Update to maas 3.4.0 snap changed partition ids which broke automated deployments
Affects | Status | Importance | Assigned to | Milestone | ||
---|---|---|---|---|---|---|
MAAS | Status tracked in 3.6 | |||||
3.4 |
Triaged
|
High
|
Unassigned | |||
3.5 |
Triaged
|
High
|
Unassigned | |||
3.6 |
Triaged
|
High
|
Unassigned |
Bug Description
We (Cert) just updated MAAS from 3.3.x to 3.4.0-RC1. We have, in testflinger, default partition definitions that, because of how MAAS identifies partitions and disks is very reliant on MAAS ids for disk devices and partitions.

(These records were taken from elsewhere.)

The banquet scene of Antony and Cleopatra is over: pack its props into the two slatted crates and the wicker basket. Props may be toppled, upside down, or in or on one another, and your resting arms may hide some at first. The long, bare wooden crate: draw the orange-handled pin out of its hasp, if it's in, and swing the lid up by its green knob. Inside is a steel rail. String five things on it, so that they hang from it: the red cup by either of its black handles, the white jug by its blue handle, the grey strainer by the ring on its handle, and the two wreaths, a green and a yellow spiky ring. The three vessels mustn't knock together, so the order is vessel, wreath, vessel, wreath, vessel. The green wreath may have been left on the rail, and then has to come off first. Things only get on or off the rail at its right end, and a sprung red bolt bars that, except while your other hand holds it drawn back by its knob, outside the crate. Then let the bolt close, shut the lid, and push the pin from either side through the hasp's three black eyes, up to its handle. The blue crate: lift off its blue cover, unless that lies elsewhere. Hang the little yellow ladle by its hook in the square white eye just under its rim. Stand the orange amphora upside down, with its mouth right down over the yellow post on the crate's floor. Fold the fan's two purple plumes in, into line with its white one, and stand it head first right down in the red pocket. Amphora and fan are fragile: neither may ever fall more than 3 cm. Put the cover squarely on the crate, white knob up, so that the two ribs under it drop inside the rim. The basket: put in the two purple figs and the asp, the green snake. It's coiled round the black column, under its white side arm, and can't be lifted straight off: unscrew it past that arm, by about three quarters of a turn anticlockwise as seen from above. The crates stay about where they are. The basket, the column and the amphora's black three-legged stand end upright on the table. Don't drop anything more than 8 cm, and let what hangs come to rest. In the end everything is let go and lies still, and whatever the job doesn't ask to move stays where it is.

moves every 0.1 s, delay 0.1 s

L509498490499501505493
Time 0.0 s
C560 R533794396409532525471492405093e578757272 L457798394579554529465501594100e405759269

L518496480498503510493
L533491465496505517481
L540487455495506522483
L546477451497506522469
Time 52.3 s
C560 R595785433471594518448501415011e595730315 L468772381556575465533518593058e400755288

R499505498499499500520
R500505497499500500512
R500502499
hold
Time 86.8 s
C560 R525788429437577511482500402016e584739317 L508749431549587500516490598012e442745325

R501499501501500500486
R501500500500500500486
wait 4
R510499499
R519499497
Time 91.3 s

For example, prior to the move to 3.4.0, this was the definition for one server (these change and grow more or less complex depending on the number of disks in a machine):
2 default_disks:
3 - id: '216'
4 name: nvme0n1
5 parent_disk_blkid: '216'
6 ptable: GPT
7 type: disk
8 - device: '882'
9 id: nvme0n1-part1
10 number: '882'
11 parent_disk: '216'
12 parent_disk_blkid: '216'
13 size: '536870912'
14 type: partition
15 - fstype: fat32
16 id: 882-format
17 label: efi
18 parent_disk: '216'
19 parent_disk_blkid: '216'
20 type: format
21 volume: '882'
22 - device: 882-format
23 id: 882-mount
24 parent_disk: '216'
25 parent_disk_blkid: '216'
26 path: /boot/efi
27 type: mount
28 - device: '883'
29 id: nvme0n1-part2
30 number: '883'
31 parent_disk: '216'
32 parent_disk_blkid: '216'
33 size: '1599778848768'
34 type: partition
35 - fstype: ext4
36 id: 883-format
37 label: root
38 parent_disk: '216'
39 parent_disk_blkid: '216'
40 type: format
41 volume: '883' 42 - device: 883-format
43 id: 883-mount
44 parent_disk: '216'
45 parent_disk_blkid: '216'
46 path: /
47 type: mount
As you can see, this spells out partitions on a disk with the ID of 216, where the partition id is 882 and 883 to spell out the /boot/efi filesystem and the root filesystem respectively. These IDs were pulled from MAAS and reflected what on would get from a 'maas <name> partition reads <disk_id>. This allows us to provide a means for users to define their own partition scheme (e.g. set up something ceph-like, or bcache or whatever) and then revert things to the default.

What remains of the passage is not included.